Lungs have a limited ability to regenerate. The primary therapy for severely damaged lungs is currently lung transplantation—surgery to remove the lung and replace it with a healthy lung from a deceased donor. However, lung transplants are limited by the small number of donor organs available—not much more than 1,000 per year.

To be successful, an artificial lung would need to retain the complex branching geometry of the lung’s airways. It would also require a large network of small blood vessels to transport oxygen and nutrients throughout the structure. Decellularization—the process of removing cells from a structure but leaving a scaffold with the architecture of the original tissue—has shown some success in other organs, including heart and liver. A team of researchers led by Dr. Laura Niklason of Yale University set out to build on this recent progress and develop a similar approach for lungs. Their work was supported by NIH’s National Heart, Lung and Blood Institute (NHLBI) and National Institute of General Medical Sciences (NIGMS).

The researchers harvested lungs from adult rats. Treating the lungs with a mild detergent solution for 2 to 3 hours removed the cells but left the lung architecture intact, as reported in the early online edition of Science on June 24, 2010. A careful analysis showed that a matrix of proteins remained behind to hold the lung’s shape.

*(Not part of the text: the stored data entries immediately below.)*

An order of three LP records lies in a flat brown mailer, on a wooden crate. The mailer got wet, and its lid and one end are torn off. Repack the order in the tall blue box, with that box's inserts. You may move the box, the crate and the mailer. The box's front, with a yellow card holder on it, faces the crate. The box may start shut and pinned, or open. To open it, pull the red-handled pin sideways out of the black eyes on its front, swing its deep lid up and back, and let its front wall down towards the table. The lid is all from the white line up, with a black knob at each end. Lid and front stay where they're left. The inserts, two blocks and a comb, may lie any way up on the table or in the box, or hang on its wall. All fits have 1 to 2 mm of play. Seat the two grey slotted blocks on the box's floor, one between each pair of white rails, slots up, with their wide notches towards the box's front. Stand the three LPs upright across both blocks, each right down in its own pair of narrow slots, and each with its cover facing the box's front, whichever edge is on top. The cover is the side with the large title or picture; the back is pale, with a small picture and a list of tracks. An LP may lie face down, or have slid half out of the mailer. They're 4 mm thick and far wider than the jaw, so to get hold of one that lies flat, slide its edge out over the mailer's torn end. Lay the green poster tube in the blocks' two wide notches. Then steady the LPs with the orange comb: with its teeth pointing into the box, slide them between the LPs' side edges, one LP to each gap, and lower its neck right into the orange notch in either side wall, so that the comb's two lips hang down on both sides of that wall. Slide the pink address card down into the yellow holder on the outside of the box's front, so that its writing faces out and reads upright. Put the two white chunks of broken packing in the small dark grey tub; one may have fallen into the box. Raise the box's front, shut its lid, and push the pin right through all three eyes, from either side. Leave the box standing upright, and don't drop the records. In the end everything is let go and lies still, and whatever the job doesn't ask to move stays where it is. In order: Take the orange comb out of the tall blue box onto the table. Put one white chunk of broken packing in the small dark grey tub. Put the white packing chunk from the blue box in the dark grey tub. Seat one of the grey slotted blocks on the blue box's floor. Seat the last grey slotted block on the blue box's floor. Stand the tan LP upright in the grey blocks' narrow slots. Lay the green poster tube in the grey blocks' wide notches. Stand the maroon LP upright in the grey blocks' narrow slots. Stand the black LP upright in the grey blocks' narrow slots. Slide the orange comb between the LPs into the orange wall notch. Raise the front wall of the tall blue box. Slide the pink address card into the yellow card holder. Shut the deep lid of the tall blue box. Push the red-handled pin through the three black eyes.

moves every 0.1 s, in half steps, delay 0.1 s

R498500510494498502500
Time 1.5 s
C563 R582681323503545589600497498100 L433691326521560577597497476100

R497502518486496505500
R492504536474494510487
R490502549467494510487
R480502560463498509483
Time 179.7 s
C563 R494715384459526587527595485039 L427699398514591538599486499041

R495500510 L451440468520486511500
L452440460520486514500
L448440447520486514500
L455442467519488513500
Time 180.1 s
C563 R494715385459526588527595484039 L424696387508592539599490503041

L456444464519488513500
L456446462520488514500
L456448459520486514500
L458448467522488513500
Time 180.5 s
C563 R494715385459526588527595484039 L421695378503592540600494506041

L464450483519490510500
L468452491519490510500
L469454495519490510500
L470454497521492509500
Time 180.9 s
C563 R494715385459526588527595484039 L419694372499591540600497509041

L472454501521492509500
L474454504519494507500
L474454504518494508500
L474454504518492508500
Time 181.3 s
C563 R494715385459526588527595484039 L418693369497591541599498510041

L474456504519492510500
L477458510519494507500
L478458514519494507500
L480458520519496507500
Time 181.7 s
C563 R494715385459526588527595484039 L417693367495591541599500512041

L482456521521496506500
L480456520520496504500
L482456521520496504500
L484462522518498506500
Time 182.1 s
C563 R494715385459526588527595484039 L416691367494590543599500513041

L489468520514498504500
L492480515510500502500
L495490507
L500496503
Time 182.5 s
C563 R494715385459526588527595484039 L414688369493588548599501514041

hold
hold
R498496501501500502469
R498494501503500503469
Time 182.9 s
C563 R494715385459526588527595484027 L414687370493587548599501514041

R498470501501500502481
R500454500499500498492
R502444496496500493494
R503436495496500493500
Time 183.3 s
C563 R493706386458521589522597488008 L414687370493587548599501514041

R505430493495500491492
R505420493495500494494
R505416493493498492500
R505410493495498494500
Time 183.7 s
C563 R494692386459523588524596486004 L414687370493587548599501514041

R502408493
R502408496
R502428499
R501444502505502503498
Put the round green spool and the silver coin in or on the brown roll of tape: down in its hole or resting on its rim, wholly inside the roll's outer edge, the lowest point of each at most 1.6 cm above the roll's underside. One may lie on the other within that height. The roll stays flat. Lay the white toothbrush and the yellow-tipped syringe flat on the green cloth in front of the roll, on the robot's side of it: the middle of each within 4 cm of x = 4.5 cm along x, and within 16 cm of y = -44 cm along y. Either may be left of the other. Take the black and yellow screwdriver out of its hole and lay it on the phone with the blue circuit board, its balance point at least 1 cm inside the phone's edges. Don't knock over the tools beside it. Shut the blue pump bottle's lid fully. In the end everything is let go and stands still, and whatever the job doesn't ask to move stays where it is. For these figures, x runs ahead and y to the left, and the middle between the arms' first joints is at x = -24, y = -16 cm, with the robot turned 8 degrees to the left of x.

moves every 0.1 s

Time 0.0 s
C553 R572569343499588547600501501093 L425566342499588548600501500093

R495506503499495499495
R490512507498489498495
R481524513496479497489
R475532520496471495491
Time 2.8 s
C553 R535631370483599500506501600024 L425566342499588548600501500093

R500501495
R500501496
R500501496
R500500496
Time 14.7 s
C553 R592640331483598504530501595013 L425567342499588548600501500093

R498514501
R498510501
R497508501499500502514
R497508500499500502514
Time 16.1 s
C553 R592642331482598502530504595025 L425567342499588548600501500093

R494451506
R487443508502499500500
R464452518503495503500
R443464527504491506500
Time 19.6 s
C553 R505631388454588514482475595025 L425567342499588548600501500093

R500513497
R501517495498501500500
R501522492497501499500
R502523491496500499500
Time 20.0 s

To see if they could repopulate the matrix with cells and engineer a functional lung, the researchers injected endothelial cells into the blood vessels and epithelial cells into airways. They kept the matrix for up to 8 days in a novel bioreactor that was designed to mimic the pressure changes and ventilation a lung would experience. The researchers found that the cells reseeded the surfaces of the matrix in their appropriate locations. This finding suggests that the decellularized matrix maintains cues for the cells to attach and thrive.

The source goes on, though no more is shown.